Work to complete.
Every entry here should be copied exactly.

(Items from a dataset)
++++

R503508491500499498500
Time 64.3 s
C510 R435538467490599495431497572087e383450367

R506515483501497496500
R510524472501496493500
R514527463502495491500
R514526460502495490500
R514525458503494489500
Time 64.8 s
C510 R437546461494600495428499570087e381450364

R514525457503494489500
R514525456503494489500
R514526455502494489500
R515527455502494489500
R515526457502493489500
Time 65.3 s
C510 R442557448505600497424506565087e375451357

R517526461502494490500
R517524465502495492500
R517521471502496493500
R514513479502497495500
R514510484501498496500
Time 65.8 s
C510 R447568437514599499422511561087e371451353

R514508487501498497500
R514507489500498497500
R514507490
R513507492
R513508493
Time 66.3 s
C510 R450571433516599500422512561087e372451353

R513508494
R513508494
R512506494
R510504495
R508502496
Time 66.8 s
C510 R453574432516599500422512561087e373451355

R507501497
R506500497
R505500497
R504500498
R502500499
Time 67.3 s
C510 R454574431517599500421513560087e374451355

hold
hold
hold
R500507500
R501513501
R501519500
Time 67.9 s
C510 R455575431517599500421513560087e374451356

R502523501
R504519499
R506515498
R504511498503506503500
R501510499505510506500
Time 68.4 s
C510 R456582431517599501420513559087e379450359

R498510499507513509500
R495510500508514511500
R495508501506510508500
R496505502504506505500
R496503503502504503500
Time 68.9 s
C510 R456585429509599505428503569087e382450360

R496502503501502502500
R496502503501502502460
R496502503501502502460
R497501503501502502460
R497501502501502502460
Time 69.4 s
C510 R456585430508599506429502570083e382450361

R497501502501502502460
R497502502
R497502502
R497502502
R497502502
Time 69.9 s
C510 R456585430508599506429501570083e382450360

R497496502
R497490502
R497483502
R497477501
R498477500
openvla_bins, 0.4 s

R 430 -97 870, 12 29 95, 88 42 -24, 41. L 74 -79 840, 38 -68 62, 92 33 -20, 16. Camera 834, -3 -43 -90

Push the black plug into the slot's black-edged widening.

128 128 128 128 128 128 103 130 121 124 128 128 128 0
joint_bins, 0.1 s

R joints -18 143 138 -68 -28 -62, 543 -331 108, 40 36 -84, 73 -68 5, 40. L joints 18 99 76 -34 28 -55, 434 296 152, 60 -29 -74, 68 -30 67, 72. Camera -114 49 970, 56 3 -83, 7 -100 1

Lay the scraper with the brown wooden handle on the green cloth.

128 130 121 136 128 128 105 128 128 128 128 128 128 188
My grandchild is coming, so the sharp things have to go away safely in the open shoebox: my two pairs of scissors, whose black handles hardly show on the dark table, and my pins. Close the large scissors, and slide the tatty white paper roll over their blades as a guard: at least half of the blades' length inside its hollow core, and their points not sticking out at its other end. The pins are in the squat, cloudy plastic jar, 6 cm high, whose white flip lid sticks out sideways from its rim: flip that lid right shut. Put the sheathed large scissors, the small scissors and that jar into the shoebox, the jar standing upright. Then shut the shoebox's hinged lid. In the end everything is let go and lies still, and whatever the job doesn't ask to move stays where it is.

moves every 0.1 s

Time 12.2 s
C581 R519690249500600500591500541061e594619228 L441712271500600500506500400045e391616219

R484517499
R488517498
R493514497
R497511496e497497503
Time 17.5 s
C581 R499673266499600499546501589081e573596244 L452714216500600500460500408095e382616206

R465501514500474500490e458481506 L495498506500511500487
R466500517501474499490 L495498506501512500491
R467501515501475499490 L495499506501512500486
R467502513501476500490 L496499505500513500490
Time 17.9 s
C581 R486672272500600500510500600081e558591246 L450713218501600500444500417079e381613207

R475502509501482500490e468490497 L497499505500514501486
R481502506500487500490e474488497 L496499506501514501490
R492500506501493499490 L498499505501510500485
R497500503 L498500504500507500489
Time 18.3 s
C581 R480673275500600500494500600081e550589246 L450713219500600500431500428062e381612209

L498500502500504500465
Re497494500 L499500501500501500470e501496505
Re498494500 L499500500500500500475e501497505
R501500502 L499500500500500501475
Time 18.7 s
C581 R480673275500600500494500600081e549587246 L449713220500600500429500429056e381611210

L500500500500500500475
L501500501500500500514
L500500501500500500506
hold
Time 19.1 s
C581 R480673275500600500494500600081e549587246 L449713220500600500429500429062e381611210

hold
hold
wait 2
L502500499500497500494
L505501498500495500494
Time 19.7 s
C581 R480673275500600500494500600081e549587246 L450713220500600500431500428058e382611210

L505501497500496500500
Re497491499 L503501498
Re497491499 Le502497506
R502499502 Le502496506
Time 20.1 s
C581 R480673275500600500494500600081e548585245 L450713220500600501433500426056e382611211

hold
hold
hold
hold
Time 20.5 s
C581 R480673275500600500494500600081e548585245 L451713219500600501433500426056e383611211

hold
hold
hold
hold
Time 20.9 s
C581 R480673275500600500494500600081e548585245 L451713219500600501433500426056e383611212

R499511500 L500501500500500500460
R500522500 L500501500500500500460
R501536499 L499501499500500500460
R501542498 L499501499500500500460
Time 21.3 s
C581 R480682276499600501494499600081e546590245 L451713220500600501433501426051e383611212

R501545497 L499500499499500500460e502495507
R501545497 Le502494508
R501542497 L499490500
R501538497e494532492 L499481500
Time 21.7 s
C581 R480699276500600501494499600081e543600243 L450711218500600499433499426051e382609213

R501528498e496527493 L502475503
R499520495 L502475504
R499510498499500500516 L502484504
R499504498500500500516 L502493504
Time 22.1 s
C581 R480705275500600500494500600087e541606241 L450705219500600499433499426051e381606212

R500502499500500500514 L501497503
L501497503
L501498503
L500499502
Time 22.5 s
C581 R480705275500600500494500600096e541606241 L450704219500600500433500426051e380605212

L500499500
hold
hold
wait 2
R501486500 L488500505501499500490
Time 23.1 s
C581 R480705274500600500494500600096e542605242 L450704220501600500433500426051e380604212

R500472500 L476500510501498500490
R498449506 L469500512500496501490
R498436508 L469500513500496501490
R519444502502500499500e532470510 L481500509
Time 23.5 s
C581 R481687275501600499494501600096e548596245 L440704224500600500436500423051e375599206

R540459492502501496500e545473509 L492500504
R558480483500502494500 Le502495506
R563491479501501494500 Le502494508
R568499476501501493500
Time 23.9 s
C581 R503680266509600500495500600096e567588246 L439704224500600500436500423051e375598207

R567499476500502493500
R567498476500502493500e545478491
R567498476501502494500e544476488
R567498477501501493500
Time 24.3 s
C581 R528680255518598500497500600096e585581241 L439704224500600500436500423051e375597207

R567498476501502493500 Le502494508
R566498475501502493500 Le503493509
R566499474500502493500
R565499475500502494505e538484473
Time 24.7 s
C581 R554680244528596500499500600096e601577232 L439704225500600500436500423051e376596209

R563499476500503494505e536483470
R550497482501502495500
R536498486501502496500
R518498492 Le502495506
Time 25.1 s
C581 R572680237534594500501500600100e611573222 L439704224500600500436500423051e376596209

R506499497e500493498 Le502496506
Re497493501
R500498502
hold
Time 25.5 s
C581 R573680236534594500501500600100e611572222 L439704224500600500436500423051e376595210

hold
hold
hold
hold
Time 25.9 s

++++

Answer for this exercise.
R503508491500499498500
Time 64.3 s
C510 R435538467490599495431497572087e383450367

R506515483501497496500
R510524472501496493500
R514527463502495491500
R514526460502495490500
R514525458503494489500
Time 64.8 s
C510 R437546461494600495428499570087e381450364

R514525457503494489500
R514525456503494489500
R514526455502494489500
R515527455502494489500
R515526457502493489500
Time 65.3 s
C510 R442557448505600497424506565087e375451357

R517526461502494490500
R517524465502495492500
R517521471502496493500
R514513479502497495500
R514510484501498496500
Time 65.8 s
C510 R447568437514599499422511561087e371451353

R514508487501498497500
R514507489500498497500
R514507490
R513507492
R513508493
Time 66.3 s
C510 R450571433516599500422512561087e372451353

R513508494
R513508494
R512506494
R510504495
R508502496
Time 66.8 s
C510 R453574432516599500422512561087e373451355

R507501497
R506500497
R505500497
R504500498
R502500499
Time 67.3 s
C510 R454574431517599500421513560087e374451355

hold
hold
hold
R500507500
R501513501
R501519500
Time 67.9 s
C510 R455575431517599500421513560087e374451356

R502523501
R504519499
R506515498
R504511498503506503500
R501510499505510506500
Time 68.4 s
C510 R456582431517599501420513559087e379450359

R498510499507513509500
R495510500508514511500
R495508501506510508500
R496505502504506505500
R496503503502504503500
Time 68.9 s
C510 R456585429509599505428503569087e382450360

R496502503501502502500
R496502503501502502460
R496502503501502502460
R497501503501502502460
R497501502501502502460
Time 69.4 s
C510 R456585430508599506429502570083e382450361

R497501502501502502460
R497502502
R497502502
R497502502
R497502502
Time 69.9 s
C510 R456585430508599506429501570083e382450360

R497496502
R497490502
R497483502
R497477501
R498477500
openvla_bins, 0.4 s

R 430 -97 870, 12 29 95, 88 42 -24, 41. L 74 -79 840, 38 -68 62, 92 33 -20, 16. Camera 834, -3 -43 -90

Push the black plug into the slot's black-edged widening.

128 128 128 128 128 128 103 130 121 124 128 128 128 0
joint_bins, 0.1 s

R joints -18 143 138 -68 -28 -62, 543 -331 108, 40 36 -84, 73 -68 5, 40. L joints 18 99 76 -34 28 -55, 434 296 152, 60 -29 -74, 68 -30 67, 72. Camera -114 49 970, 56 3 -83, 7 -100 1

Lay the scraper with the brown wooden handle on the green cloth.

128 130 121 136 128 128 105 128 128 128 128 128 128 188
My grandchild is coming, so the sharp things have to go away safely in the open shoebox: my two pairs of scissors, whose black handles hardly show on the dark table, and my pins. Close the large scissors, and slide the tatty white paper roll over their blades as a guard: at least half of the blades' length inside its hollow core, and their points not sticking out at its other end. The pins are in the squat, cloudy plastic jar, 6 cm high, whose white flip lid sticks out sideways from its rim: flip that lid right shut. Put the sheathed large scissors, the small scissors and that jar into the shoebox, the jar standing upright. Then shut the shoebox's hinged lid. In the end everything is let go and lies still, and whatever the job doesn't ask to move stays where it is.

moves every 0.1 s

Time 12.2 s
C581 R519690249500600500591500541061e594619228 L441712271500600500506500400045e391616219

R484517499
R488517498
R493514497
R497511496e497497503
Time 17.5 s
C581 R499673266499600499546501589081e573596244 L452714216500600500460500408095e382616206

R465501514500474500490e458481506 L495498506500511500487
R466500517501474499490 L495498506501512500491
R467501515501475499490 L495499506501512500486
R467502513501476500490 L496499505500513500490
Time 17.9 s
C581 R486672272500600500510500600081e558591246 L450713218501600500444500417079e381613207

R475502509501482500490e468490497 L497499505500514501486
R481502506500487500490e474488497 L496499506501514501490
R492500506501493499490 L498499505501510500485
R497500503 L498500504500507500489
Time 18.3 s
C581 R480673275500600500494500600081e550589246 L450713219500600500431500428062e381612209

L498500502500504500465
Re497494500 L499500501500501500470e501496505
Re498494500 L499500500500500500475e501497505
R501500502 L499500500500500501475
Time 18.7 s
C581 R480673275500600500494500600081e549587246 L449713220500600500429500429056e381611210

L500500500500500500475
L501500501500500500514
L500500501500500500506
hold
Time 19.1 s
C581 R480673275500600500494500600081e549587246 L449713220500600500429500429062e381611210

hold
hold
wait 2
L502500499500497500494
L505501498500495500494
Time 19.7 s
C581 R480673275500600500494500600081e549587246 L450713220500600500431500428058e382611210

L505501497500496500500
Re497491499 L503501498
Re497491499 Le502497506
R502499502 Le502496506
Time 20.1 s
C581 R480673275500600500494500600081e548585245 L450713220500600501433500426056e382611211

hold
hold
hold
hold
Time 20.5 s
C581 R480673275500600500494500600081e548585245 L451713219500600501433500426056e383611211

hold
hold
hold
hold
Time 20.9 s
C581 R480673275500600500494500600081e548585245 L451713219500600501433500426056e383611212

R499511500 L500501500500500500460
R500522500 L500501500500500500460
R501536499 L499501499500500500460
R501542498 L499501499500500500460
Time 21.3 s
C581 R480682276499600501494499600081e546590245 L451713220500600501433501426051e383611212

R501545497 L499500499499500500460e502495507
R501545497 Le502494508
R501542497 L499490500
R501538497e494532492 L499481500
Time 21.7 s
C581 R480699276500600501494499600081e543600243 L450711218500600499433499426051e382609213

R501528498e496527493 L502475503
R499520495 L502475504
R499510498499500500516 L502484504
R499504498500500500516 L502493504
Time 22.1 s
C581 R480705275500600500494500600087e541606241 L450705219500600499433499426051e381606212

R500502499500500500514 L501497503
L501497503
L501498503
L500499502
Time 22.5 s
C581 R480705275500600500494500600096e541606241 L450704219500600500433500426051e380605212

L500499500
hold
hold
wait 2
R501486500 L488500505501499500490
Time 23.1 s
C581 R480705274500600500494500600096e542605242 L450704220501600500433500426051e380604212

R500472500 L476500510501498500490
R498449506 L469500512500496501490
R498436508 L469500513500496501490
R519444502502500499500e532470510 L481500509
Time 23.5 s
C581 R481687275501600499494501600096e548596245 L440704224500600500436500423051e375599206

R540459492502501496500e545473509 L492500504
R558480483500502494500 Le502495506
R563491479501501494500 Le502494508
R568499476501501493500
Time 23.9 s
C581 R503680266509600500495500600096e567588246 L439704224500600500436500423051e375598207

R567499476500502493500
R567498476500502493500e545478491
R567498476501502494500e544476488
R567498477501501493500
Time 24.3 s
C581 R528680255518598500497500600096e585581241 L439704224500600500436500423051e375597207

R567498476501502493500 Le502494508
R566498475501502493500 Le503493509
R566499474500502493500
R565499475500502494505e538484473
Time 24.7 s
C581 R554680244528596500499500600096e601577232 L439704225500600500436500423051e376596209

R563499476500503494505e536483470
R550497482501502495500
R536498486501502496500
R518498492 Le502495506
Time 25.1 s
C581 R572680237534594500501500600100e611573222 L439704224500600500436500423051e376596209

R506499497e500493498 Le502496506
Re497493501
R500498502
hold
Time 25.5 s
C581 R573680236534594500501500600100e611572222 L439704224500600500436500423051e376595210

hold
hold
hold
hold
Time 25.9 s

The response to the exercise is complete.